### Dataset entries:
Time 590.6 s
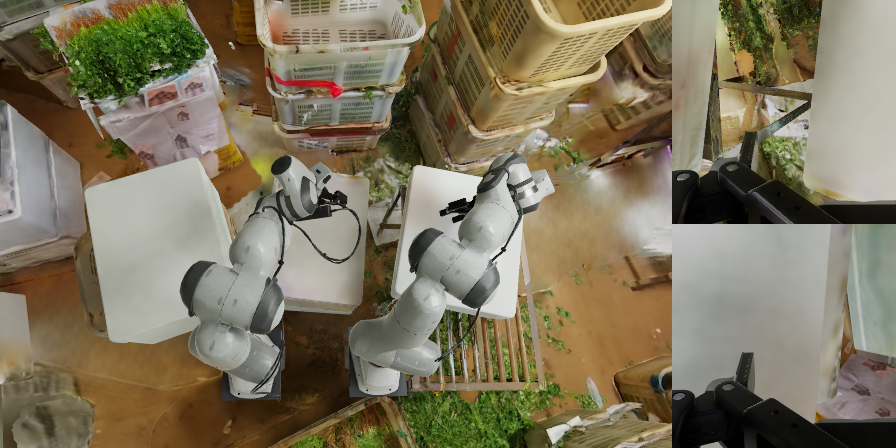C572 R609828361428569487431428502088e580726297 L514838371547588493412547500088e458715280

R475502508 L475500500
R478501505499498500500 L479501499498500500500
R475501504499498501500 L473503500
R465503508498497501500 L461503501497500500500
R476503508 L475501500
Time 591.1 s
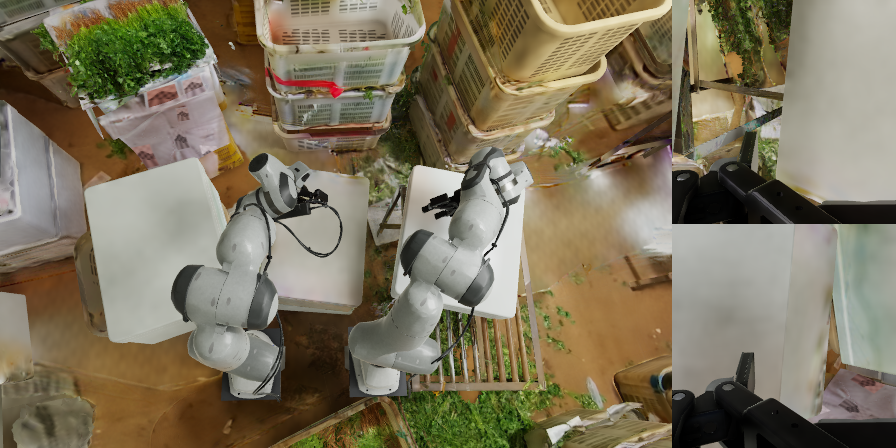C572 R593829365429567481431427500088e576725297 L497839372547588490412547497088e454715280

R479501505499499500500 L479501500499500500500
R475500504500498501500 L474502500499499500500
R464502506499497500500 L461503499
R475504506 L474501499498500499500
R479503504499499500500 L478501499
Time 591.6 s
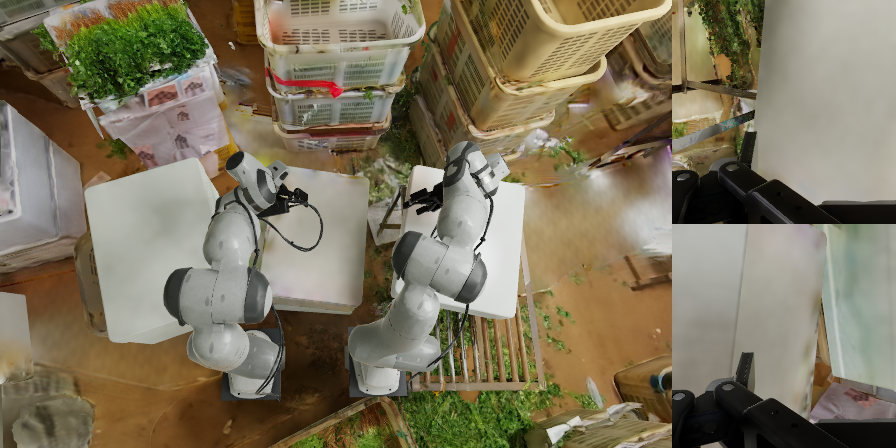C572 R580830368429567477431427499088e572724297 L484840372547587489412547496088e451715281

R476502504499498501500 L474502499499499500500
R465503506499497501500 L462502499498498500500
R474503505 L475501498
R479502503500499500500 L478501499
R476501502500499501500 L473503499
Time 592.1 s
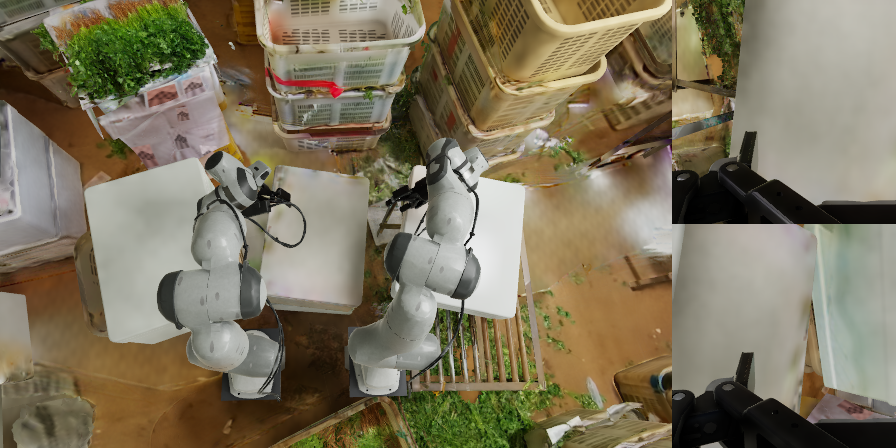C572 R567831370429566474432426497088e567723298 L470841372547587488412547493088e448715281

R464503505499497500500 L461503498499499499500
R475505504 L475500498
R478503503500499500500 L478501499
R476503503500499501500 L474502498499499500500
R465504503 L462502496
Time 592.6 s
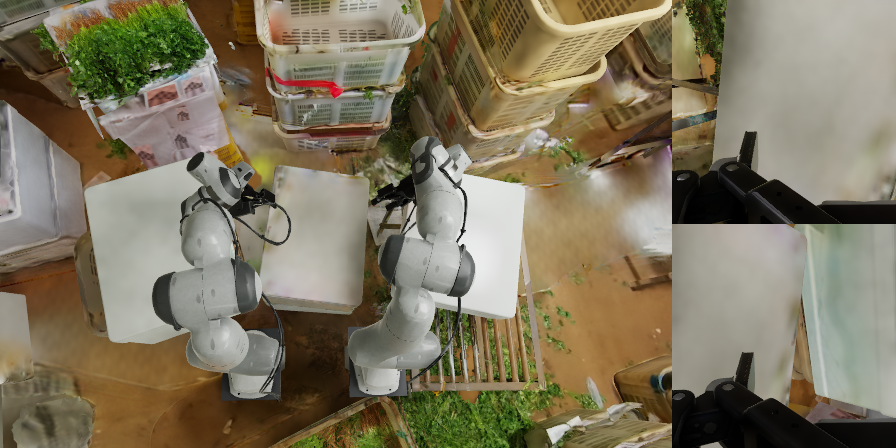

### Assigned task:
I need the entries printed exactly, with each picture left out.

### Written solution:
Time 590.6 s
C572 R609828361428569487431428502088e580726297 L514838371547588493412547500088e458715280

R475502508 L475500500
R478501505499498500500 L479501499498500500500
R475501504499498501500 L473503500
R465503508498497501500 L461503501497500500500
R476503508 L475501500
Time 591.1 s
C572 R593829365429567481431427500088e576725297 L497839372547588490412547497088e454715280

R479501505499499500500 L479501500499500500500
R475500504500498501500 L474502500499499500500
R464502506499497500500 L461503499
R475504506 L474501499498500499500
R479503504499499500500 L478501499
Time 591.6 s
C572 R580830368429567477431427499088e572724297 L484840372547587489412547496088e451715281

R476502504499498501500 L474502499499499500500
R465503506499497501500 L462502499498498500500
R474503505 L475501498
R479502503500499500500 L478501499
R476501502500499501500 L473503499
Time 592.1 s
C572 R567831370429566474432426497088e567723298 L470841372547587488412547493088e448715281

R464503505499497500500 L461503498499499499500
R475505504 L475500498
R478503503500499500500 L478501499
R476503503500499501500 L474502498499499500500
R465504503 L462502496
Time 592.6 s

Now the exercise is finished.